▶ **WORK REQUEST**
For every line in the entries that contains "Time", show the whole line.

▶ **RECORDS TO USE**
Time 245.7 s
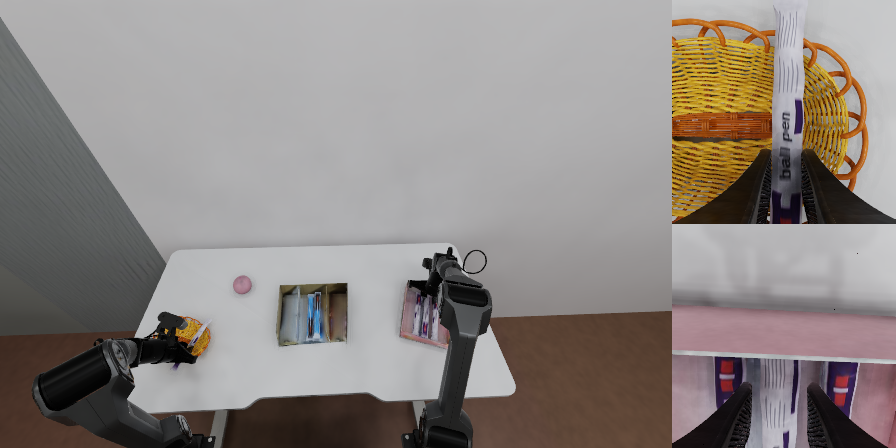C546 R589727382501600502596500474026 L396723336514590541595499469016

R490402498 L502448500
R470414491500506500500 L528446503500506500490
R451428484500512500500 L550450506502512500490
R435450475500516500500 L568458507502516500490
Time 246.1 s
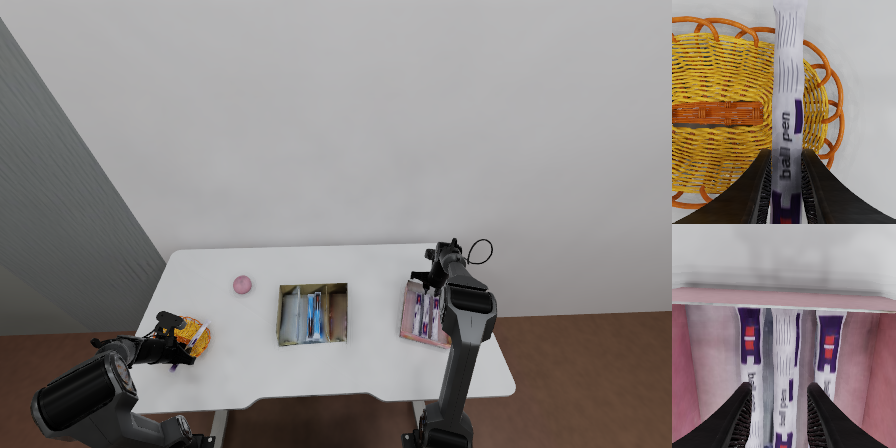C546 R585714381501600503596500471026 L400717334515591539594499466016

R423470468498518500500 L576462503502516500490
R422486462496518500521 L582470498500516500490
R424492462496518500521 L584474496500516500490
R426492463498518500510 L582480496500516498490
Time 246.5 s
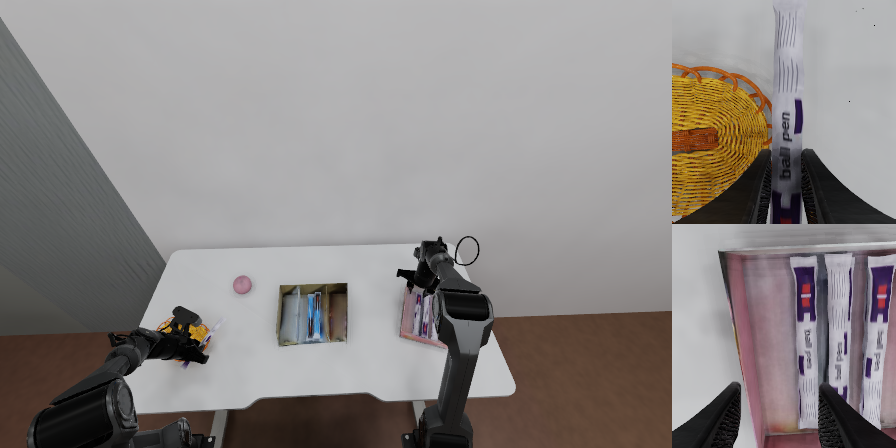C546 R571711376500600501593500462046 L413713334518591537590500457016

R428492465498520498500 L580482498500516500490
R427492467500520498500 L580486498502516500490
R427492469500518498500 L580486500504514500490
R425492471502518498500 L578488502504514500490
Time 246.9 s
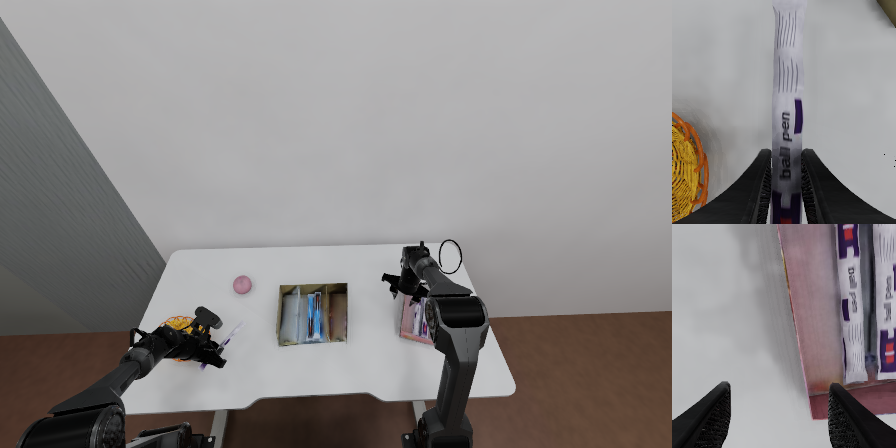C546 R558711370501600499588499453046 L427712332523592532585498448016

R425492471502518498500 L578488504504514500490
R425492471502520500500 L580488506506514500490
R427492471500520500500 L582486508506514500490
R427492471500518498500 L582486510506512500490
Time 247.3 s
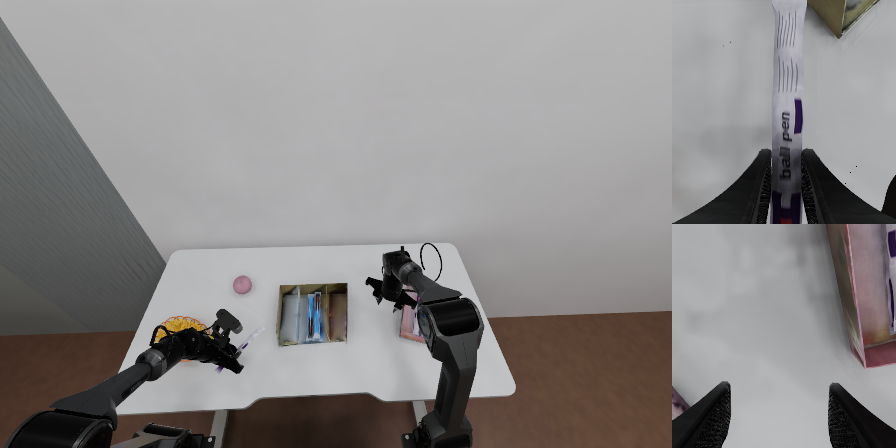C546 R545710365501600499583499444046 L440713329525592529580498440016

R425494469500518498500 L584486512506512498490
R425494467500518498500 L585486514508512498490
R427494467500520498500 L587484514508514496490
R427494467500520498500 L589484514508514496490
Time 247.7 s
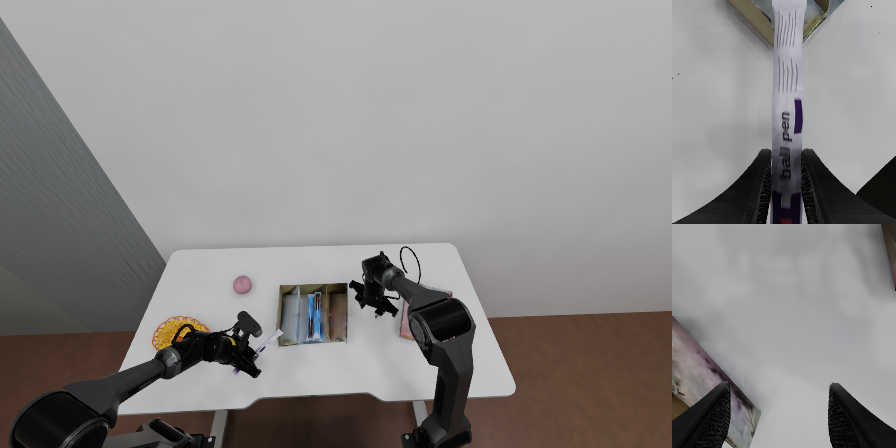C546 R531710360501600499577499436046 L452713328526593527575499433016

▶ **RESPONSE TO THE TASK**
Time 245.7 s
Time 246.1 s
Time 246.5 s
Time 246.9 s
Time 247.3 s
Time 247.7 s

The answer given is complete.